I (26f) have discovered that my husband (28m) follows half naked girls on instagram. Now normally something like this wouldn’t be too bothersome for me except that he deleted his active instagram years ago because he “hates social media” but then created this sort of throwaway one that I kind of knew about a couple years back. He never really used it and he never really gave me a reason to check on it. He has like 2 followers and follows like 30 people.

Now some context as to why I need to know if I am even allowed to be upset hence why I’m on this forum. I cheated about 18mo ago. We were at a very low point in our marriage and I made an impulsive decision that forever changed me, my husband, and our marriage. For years before this he would follow girls on instagram or add them on Facebook, stay in communication with ex’s, and browse tinder. Now I’m not telling you this to make myself look good or say that “I’m justified in cheating” because I know I’m not and I’m just as much to blame here. It’s purely contextual. A little while after my infidelity (roughly 6mo later) I had found my husband back on dating apps like tinder and bumble talking to women. I told him that this hurt me and if he really wanted to move forward in our relationship that this cannot continue happening. He told me it was like a “coping strategy” because of my infidelity and he would find a better way to work through his feelings.

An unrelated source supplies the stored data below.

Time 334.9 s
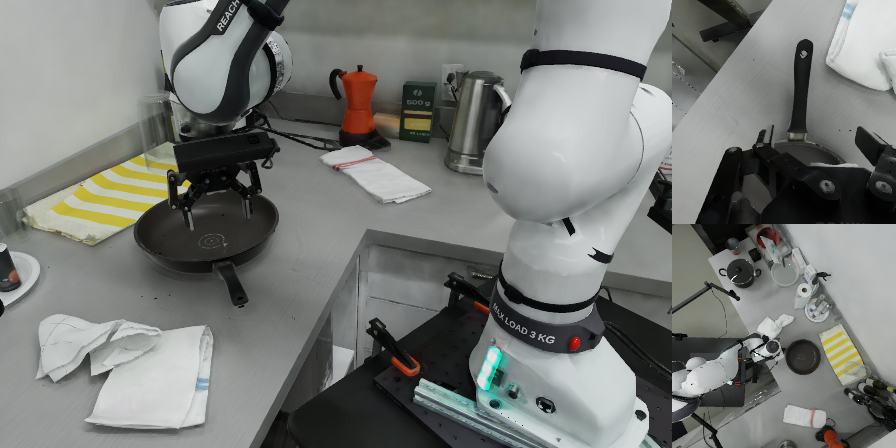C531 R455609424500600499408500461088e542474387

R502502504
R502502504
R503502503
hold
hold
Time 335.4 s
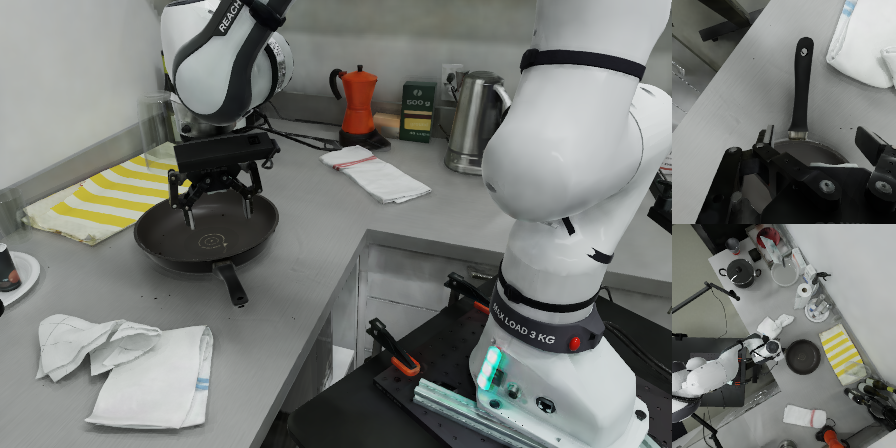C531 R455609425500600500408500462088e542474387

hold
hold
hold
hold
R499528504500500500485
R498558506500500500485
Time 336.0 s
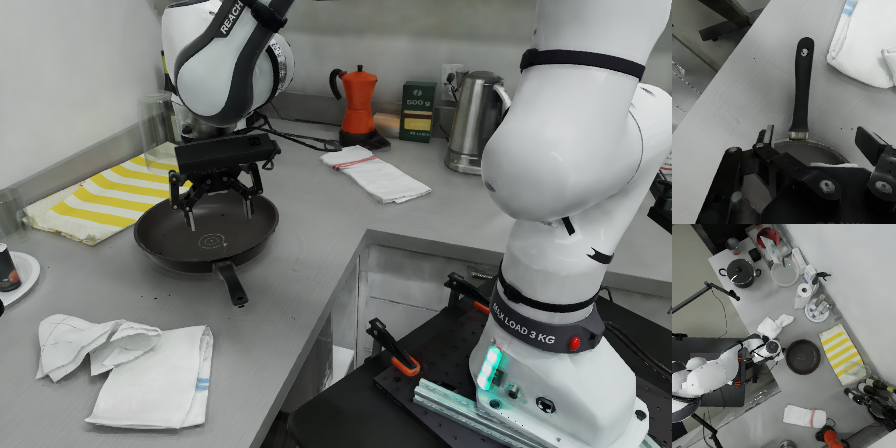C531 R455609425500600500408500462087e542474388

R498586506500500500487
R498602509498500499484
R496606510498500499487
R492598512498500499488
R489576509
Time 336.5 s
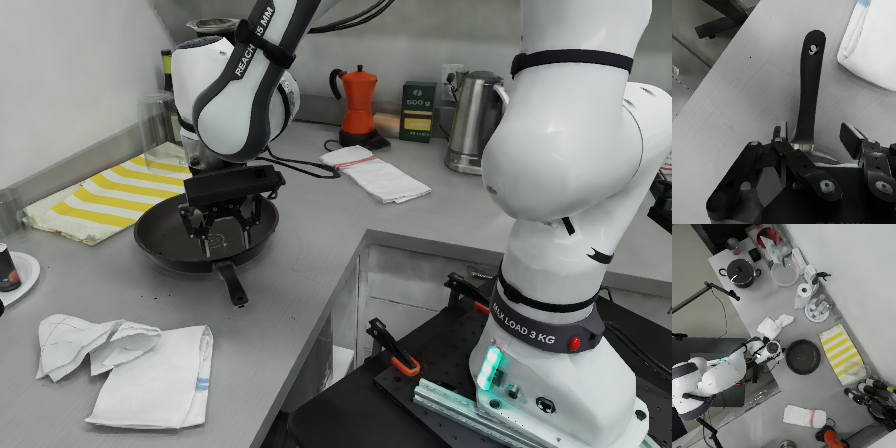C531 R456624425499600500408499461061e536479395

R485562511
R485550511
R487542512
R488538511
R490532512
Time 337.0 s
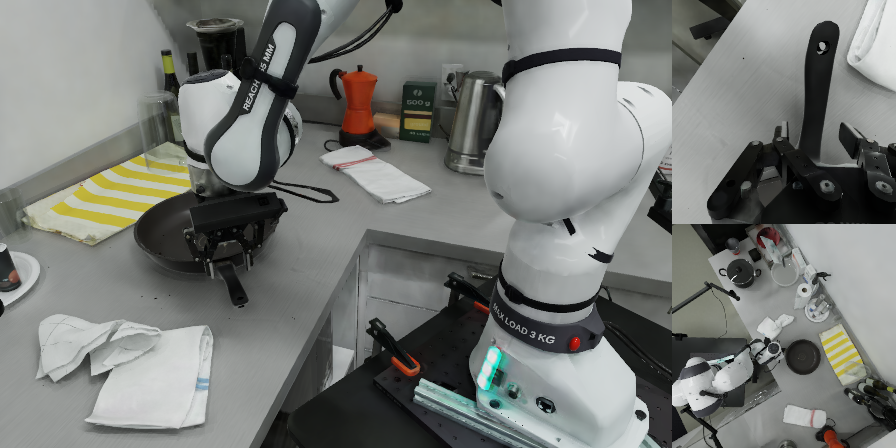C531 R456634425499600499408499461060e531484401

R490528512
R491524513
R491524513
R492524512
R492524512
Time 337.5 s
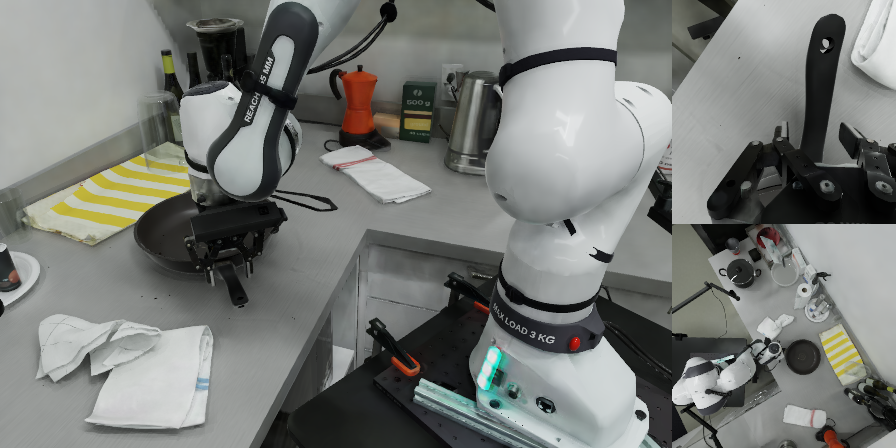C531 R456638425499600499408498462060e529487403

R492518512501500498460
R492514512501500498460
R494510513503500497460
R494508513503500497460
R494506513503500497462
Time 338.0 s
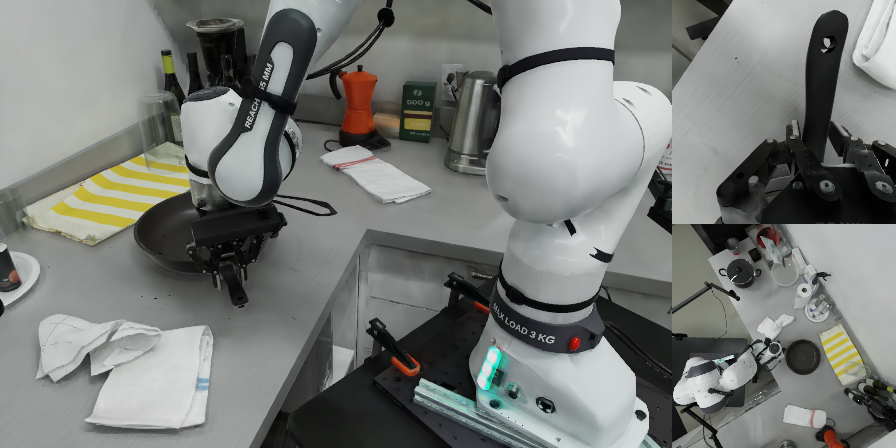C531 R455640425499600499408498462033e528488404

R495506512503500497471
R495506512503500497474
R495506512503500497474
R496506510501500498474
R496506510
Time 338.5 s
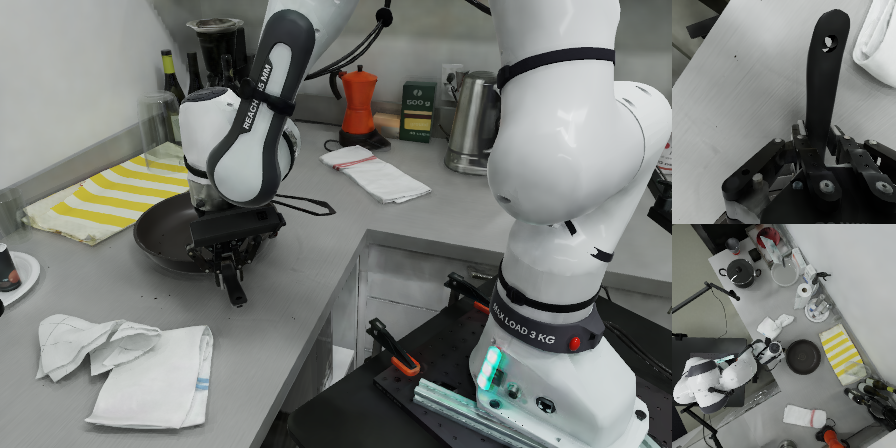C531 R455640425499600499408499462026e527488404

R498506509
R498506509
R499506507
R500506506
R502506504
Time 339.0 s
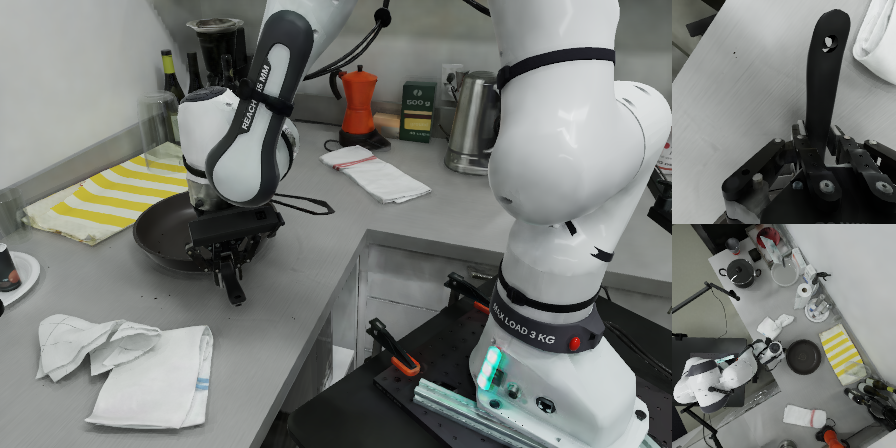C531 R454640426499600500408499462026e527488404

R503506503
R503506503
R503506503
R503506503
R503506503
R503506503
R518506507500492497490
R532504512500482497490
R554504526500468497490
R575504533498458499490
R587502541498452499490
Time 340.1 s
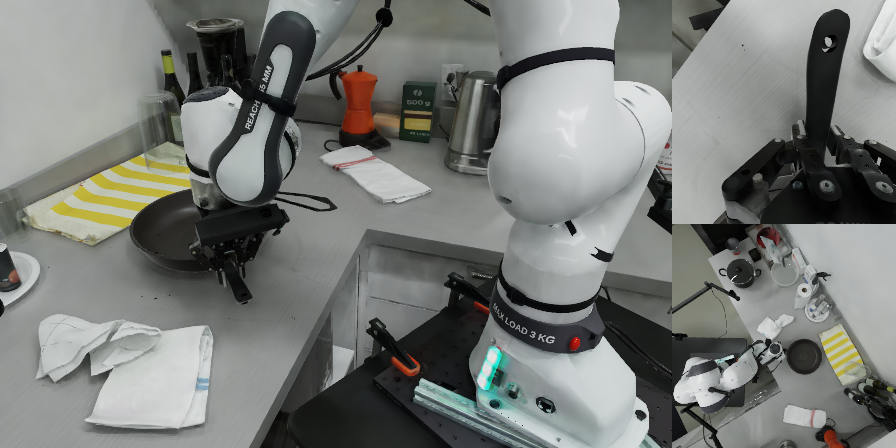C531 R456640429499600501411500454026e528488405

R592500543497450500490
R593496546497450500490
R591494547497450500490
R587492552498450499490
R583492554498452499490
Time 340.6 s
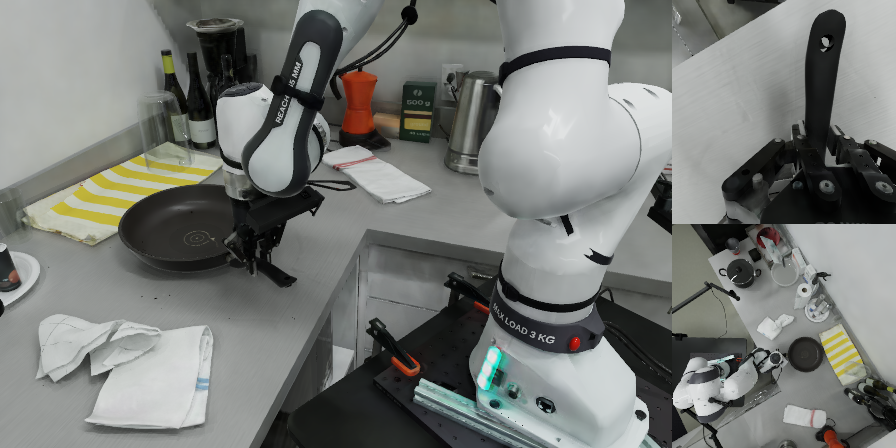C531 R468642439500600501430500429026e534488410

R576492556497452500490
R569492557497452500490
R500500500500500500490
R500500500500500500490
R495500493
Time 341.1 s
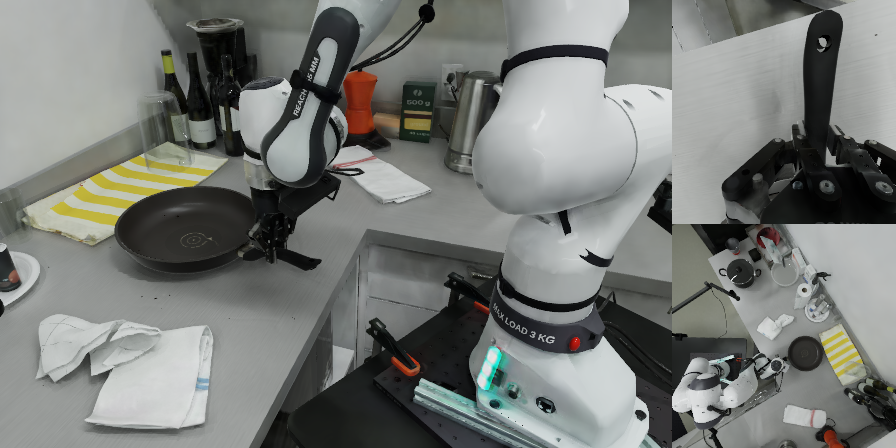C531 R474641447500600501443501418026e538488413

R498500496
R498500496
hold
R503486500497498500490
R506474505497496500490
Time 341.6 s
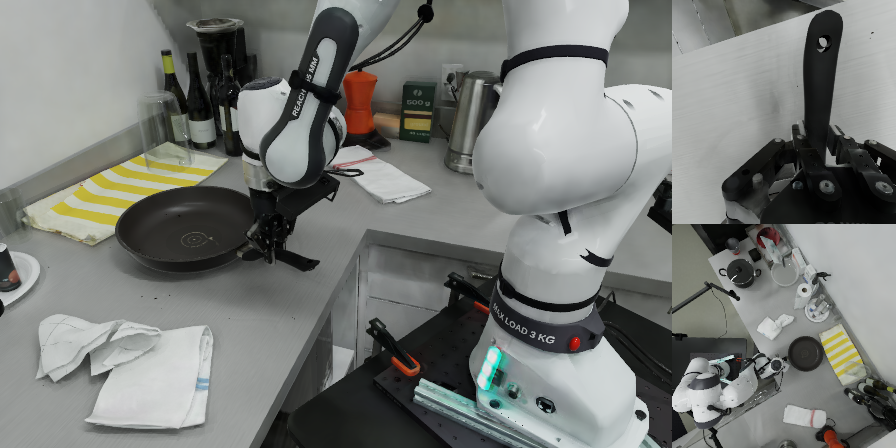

Now we have been working through things and have gotten to what seemed like a good place. Tonight I was helping him work through some technical issues on his phone and an instagram notification popped up. I don’t normally pay any mind to these but the user had a handle for the area we live in. This surprised me as we just moved to the area and don’t know anyone. The woman is very obviously beautiful and put in her bio that she’s single and bartends in the area. I didn’t see any communication between the two of them, but it still made me nervous because she’s a local and neither of us go out. This kind of made me spiral and so I checked who else he is following and low and behold it’s a lot of OF influencer type accounts and I even stumbled on not one but two different accounts of his ex gf. One is your typical instagram and the other is her half naked promoting herself. To make matters worse I’m the only account blocked from his instagram.

I just don’t know what to do. Am I being crazy and taking this too far? Is there too much damage at this point? Is my marriage over? We have gone through so much and I was really hoping we were moving forward. I could really use an unbiased opinion at this point.

5 comments
  1. So you cheated…and now you think your HUSBAND has violated your marriage…by looking at pictures?

    Please divorce this guy so he can find someone who isn’t a complete narcissist. My god.

  2. I think probably the best way forward would be for both of you to go I to therapy both separately and do couples therapy together. Nobody here would know really what’s best for you to do. Was cheating defined at all for you guys and agreed to?

  3. He needs to forgive. You need to forgive yourself.

    You both need to stop seeking validation outside the marriage. If this doesn’t stop, then yes your marriage is over.

  4. Your marriage may not be over but you’re in a tough spot created by the cheating. This may be his extended version of the freebie you owe him. It’s been 8 years though, right? By now, if this is how it’s gonna be, it may mean tension and arguably exused secrecy will continue. If I were you, at this point, I’d come out and ask him if he wants to cheat. If this would end this behavior. Not to say you’d allow it, but it might make him face the reality and let it go and/or move on.

  5. Well, one thing at a time:

    You’re probably asking the wrong question. We don’t have “rights” to feelings. We just have them.

    Understanding them is essential though. So let’s unpack.

    Thirst traps work when people are thirsty. Your husband has plenty of reason to be thirsty. Porn and its slightly more emotionally involved sister, The Social Media Thirst Trap, provide illusions of intimacy that help to keep loneliness at bay.

    You must know that cheating was always going to have repercussions into his self-esteem and inner life.

    But that doesn’t mean it’s his best strategy. It isn’t, and especially if his goal is to honestly face with you why your marriage has several layers of problems. It’s an inability to talk about those problems and address them that left you thirsty, and now the same thing is leaving him thirsty.

    It’s not enough that you discuss. Those discussions have to build bridges of good will between both partners: real intimacy.

    If that good will is all spent, the relationship is done. If not, you both need to discuss again, “What’s our end goal here, and how can we both best cope with the thirst?”